Solaris のシステム管理 (IP サービス)

その他のユーティリティーに対する IPsec 拡張機能

ifconfig コマンドには、トンネルインタフェースで IPsec ポリシーを管理するオプションがあります。snoop コマンドは、AH ヘッダーと ESP ヘッダーを構文解析できます。

ifconfig コマンドと IPsec

Solaris 10、Solaris 10 7/05、Solaris 10 1/06、および Solaris 10 11/06 リリースの場合: IPsec をサポートするため、ifconfig では次のオプションを利用できます。Solaris 10 7/07 リリースでは、これらのセキュリティーオプションは ipsecconf コマンドで処理されます。

すべての IPsec セキュリティーオプションは 1 度の呼び出しでトンネルに指定する必要があります。
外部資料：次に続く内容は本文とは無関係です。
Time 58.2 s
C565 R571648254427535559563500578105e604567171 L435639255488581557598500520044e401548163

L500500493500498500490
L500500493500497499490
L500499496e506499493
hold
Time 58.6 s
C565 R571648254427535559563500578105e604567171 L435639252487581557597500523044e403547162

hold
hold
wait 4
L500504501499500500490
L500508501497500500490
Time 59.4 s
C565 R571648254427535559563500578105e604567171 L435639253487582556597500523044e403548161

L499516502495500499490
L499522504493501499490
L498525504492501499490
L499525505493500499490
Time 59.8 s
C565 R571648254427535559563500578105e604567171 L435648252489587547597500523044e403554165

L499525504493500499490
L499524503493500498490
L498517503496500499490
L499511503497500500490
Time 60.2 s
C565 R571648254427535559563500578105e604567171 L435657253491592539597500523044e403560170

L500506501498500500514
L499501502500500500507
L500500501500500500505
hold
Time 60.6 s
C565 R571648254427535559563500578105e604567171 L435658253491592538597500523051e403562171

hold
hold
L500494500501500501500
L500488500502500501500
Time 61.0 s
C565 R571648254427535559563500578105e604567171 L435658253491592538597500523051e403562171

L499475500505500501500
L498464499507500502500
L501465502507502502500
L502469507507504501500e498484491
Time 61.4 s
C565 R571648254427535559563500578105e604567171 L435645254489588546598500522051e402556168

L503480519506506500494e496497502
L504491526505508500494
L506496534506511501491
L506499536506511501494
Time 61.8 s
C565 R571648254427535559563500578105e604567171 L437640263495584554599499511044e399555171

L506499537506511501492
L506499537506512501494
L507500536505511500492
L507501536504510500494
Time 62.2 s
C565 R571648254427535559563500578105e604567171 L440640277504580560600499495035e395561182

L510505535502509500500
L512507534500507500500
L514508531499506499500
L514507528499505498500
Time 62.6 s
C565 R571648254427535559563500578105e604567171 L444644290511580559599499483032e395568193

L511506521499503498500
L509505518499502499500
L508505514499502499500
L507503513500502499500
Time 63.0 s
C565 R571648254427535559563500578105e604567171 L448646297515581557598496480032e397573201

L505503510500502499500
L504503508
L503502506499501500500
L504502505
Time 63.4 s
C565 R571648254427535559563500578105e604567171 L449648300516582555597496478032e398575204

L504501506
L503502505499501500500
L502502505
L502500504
たとえば、ESP だけを使ってトラフィックを保護する場合、次のように両方のセキュリティーオプションを指定して、トンネル ip.tun0 を設定します。


# ifconfig ip.tun0 encr_algs aes encr_auth_algs md5

同様に、ipsecinit.conf エントリは、次のように 1 度に両方のセキュリティーオプションを指定して、トンネルを構成します。


# WAN traffic uses ESP with AES and MD5.
   {} ipsec {encr_algs aes encr_auth_algs md5}

auth_algsセキュリティーオプション

このオプションは、指定した認証アルゴリズムで、トンネルの IPsec AH を有効にできます。auth_algs オプションの書式は次のとおりです。


auth_algs authentication-algorithm

アルゴリズムには、番号またはアルゴリズム名を指定できます。特定のアルゴリズムが指定されないようにするパラメータ any も使用できます。トンネルセキュリティーを無効にするには、次のオプションを指定します。


auth_algs none

利用できる認証アルゴリズムのリストについては、ipsecalgs コマンドを実行してください。


注 –

auth_algs オプションは NAT-Traversal と一緒には機能しません。詳細は、「IPsec と NAT 越え」を参照してください。


encr_auth_algs セキュリティーオプション

このオプションは、指定した認証アルゴリズムで、トンネルの IPsec ESP を有効にできます。encr_auth_algs オプションの書式は次のとおりです。


encr_auth_algs authentication-algorithm

アルゴリズムには、番号またはアルゴリズム名を指定できます。特定のアルゴリズムが指定されないようにするパラメータ any も使用できます。ESP 暗号化アルゴリズムを指定し、認証アルゴリズムを指定しない場合、ESP 認証アルゴリズム値はデフォルトのパラメータ any になります。

利用できる認証アルゴリズムのリストについては、ipsecalgs コマンドを実行してください。

encr_algs セキュリティーオプション

このオプションは、指定した暗号化アルゴリズムで、トンネルの IPsec ESP を有効にできます。encr_algs オプションの書式は次のとおりです。


encr_algs encryption-algorithm

このアルゴリズムの場合、番号またはアルゴリズム名を指定できます。トンネルセキュリティーを無効にするには、次のオプションを指定します。


encr_algs none

ESP 認証アルゴリズムを指定し、暗号化アルゴリズムを指定しない場合、ESP 暗号化アルゴリズム値はデフォルトのパラメータ null になります。

利用できる暗号化アルゴリズムのリストについては、ipsecalgs コマンドを実行してください。

snoop コマンドと IPsec

snoop コマンドは、AH ヘッダーと ESP ヘッダーを構文解析できます。ESP はそのデータを暗号化するため、ESP で暗号化および保護されたヘッダーは snoop コマンドでは読み取ることができません。しかし、AH はデータを暗号化しません。したがって、AH で保護されたトラフィックは snoop コマンドで読み取ることができます。このコマンドに -V オプションを指定すると、いつ AH がパケットに使用されているかを表示できます。詳細は、snoop(1m) のマニュアルページを参照してください。

保護されたパケットに snoop コマンドを実行した場合の詳細な出力については、「IPsec によってパケットが保護されていることを確認する方法」を参照してください。